Use a CAPTCHA image.
The web is built on REST, which by definition is all about transferring state from one point to another. Someone with enough time on their hands could craft a POST request that emulates an active session.
Like all secure requests, CAPTCHA is validated server-side.
In my current application I have some code which is sent to the browser and the browser then posts back and must not be able to modify it. What I do is to append a secret string to the value, get the SHA1 checksum of that full string, and then require the browser to send back both the value and the checksum.

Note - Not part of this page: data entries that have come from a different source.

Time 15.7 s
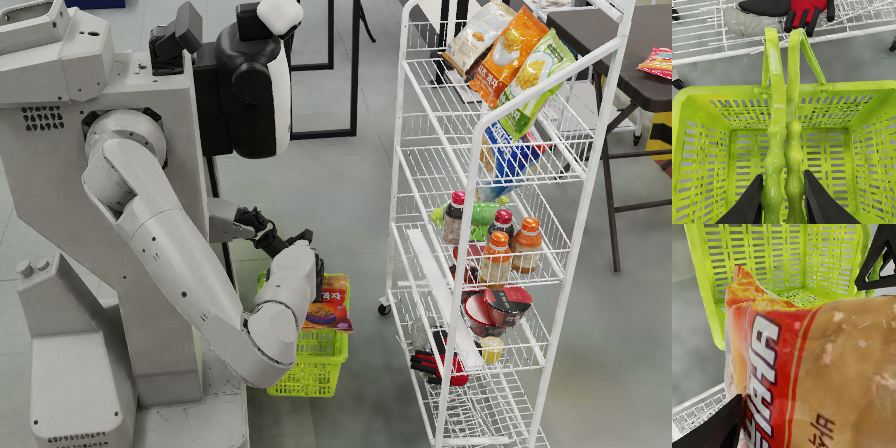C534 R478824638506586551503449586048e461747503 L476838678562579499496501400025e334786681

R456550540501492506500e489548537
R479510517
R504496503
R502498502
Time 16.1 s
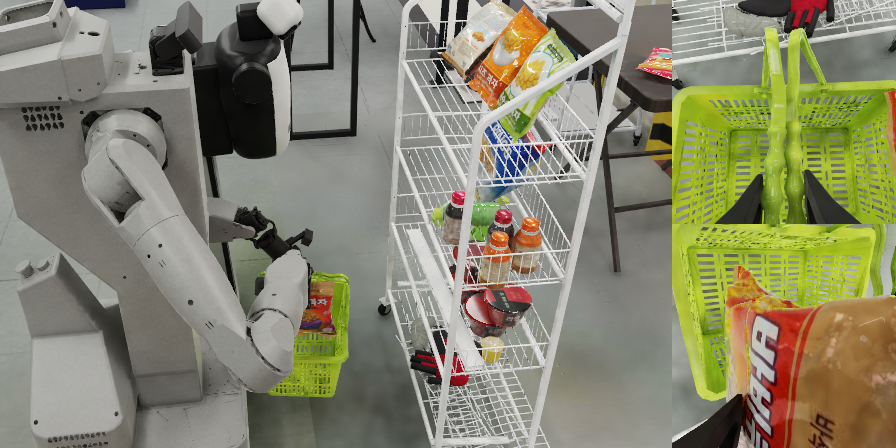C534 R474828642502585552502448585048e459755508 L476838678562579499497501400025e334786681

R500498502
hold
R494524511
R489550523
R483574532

I'm pretty sure this is how .NET does viewstate, too.
If user session is long-lived, you are still susceptible to XSRF. You need to take measures against that too.
If you are on .NET, check out AntiForgeryToken,
http://msdn.microsoft.com/en-us/library/dd492767.aspx
When accepting user input, the zero-level thing you need to do, before storing things in the database is to make sure you run the data via the mysql_real_escape_string($MyPostData) function.
Also, it is good for every variable/data you want to accept via POST to validate it programmatically based on its type and what you intend to do with it.
These are two main rules for making sure there's no 'funny' business coming from the user: making sure you work with valid variables AND making sure data that gets to the database is verified and escaped properly.
With your model (and especially if you use integer numbers for your session IDs) an attacker can easily submit a request on behalf of another user (e.g. decrement your own session ID and you are already someone else provided this session ID exists).
You need to have a unique session key/guid associated with each session ID and stored both in the DB and on the client in the cookies. Each time your client submits a request you should read not only session ID but also the session GUID and then validate them both against your database values.
In addition to that you may also want to consider some XSRF mitigation strategies.